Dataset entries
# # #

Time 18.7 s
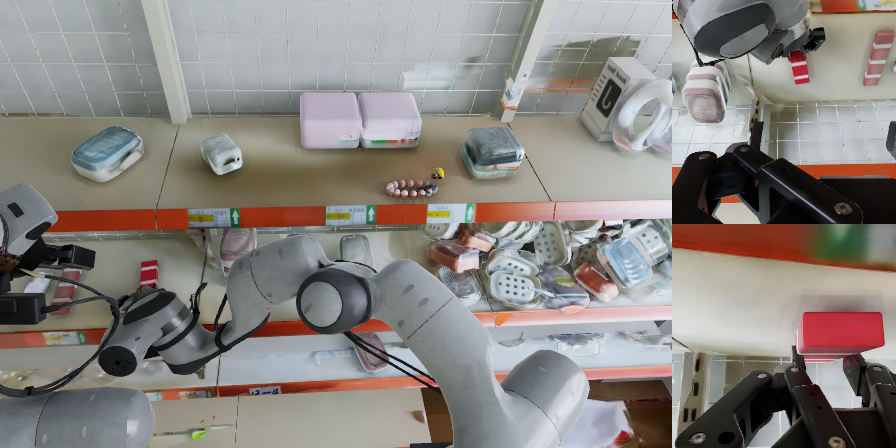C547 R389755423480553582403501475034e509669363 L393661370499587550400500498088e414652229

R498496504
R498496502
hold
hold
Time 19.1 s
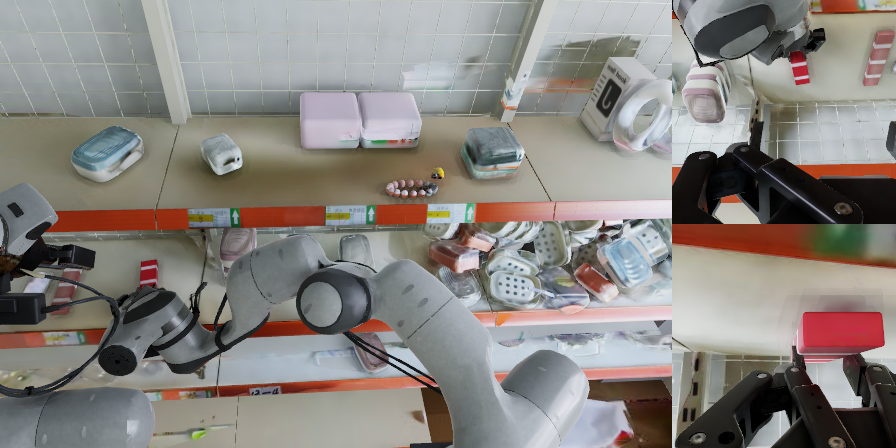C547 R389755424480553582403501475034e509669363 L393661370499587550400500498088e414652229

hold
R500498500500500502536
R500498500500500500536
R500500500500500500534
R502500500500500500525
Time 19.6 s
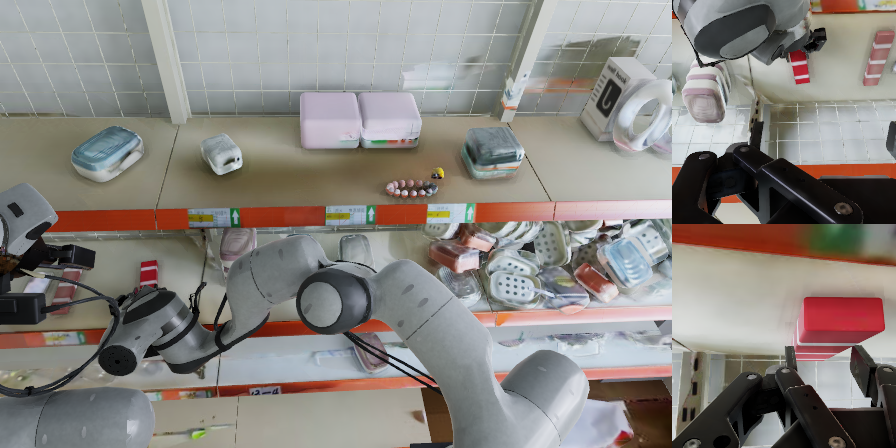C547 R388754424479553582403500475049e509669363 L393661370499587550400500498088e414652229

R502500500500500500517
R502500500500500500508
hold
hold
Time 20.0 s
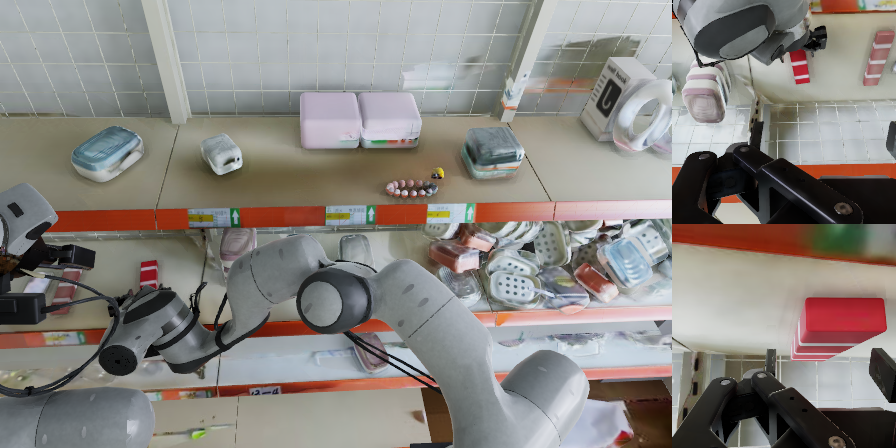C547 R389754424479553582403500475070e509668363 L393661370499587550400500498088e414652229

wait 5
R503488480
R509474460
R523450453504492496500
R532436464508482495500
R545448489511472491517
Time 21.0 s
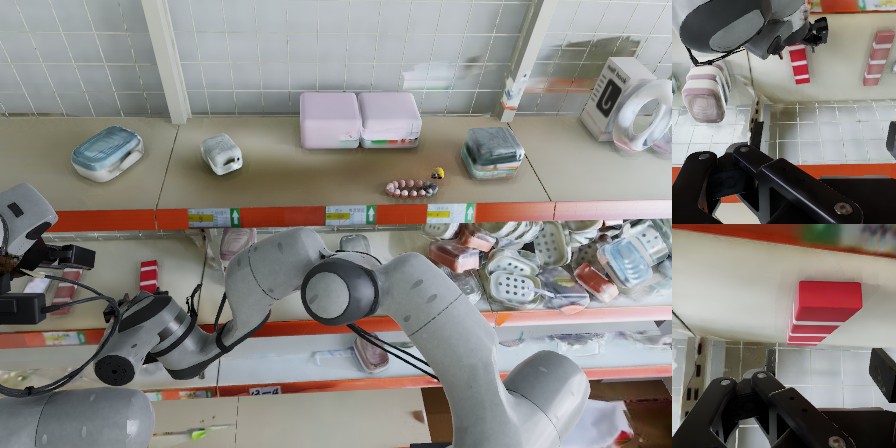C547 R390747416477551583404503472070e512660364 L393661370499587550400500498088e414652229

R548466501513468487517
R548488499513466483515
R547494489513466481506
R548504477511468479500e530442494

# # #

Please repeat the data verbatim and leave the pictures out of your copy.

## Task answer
Time 18.7 s
C547 R389755423480553582403501475034e509669363 L393661370499587550400500498088e414652229

R498496504
R498496502
hold
hold
Time 19.1 s
C547 R389755424480553582403501475034e509669363 L393661370499587550400500498088e414652229

hold
R500498500500500502536
R500498500500500500536
R500500500500500500534
R502500500500500500525
Time 19.6 s
C547 R388754424479553582403500475049e509669363 L393661370499587550400500498088e414652229

R502500500500500500517
R502500500500500500508
hold
hold
Time 20.0 s
C547 R389754424479553582403500475070e509668363 L393661370499587550400500498088e414652229

wait 5
R503488480
R509474460
R523450453504492496500
R532436464508482495500
R545448489511472491517
Time 21.0 s
C547 R390747416477551583404503472070e512660364 L393661370499587550400500498088e414652229

R548466501513468487517
R548488499513466483515
R547494489513466481506
R548504477511468479500e530442494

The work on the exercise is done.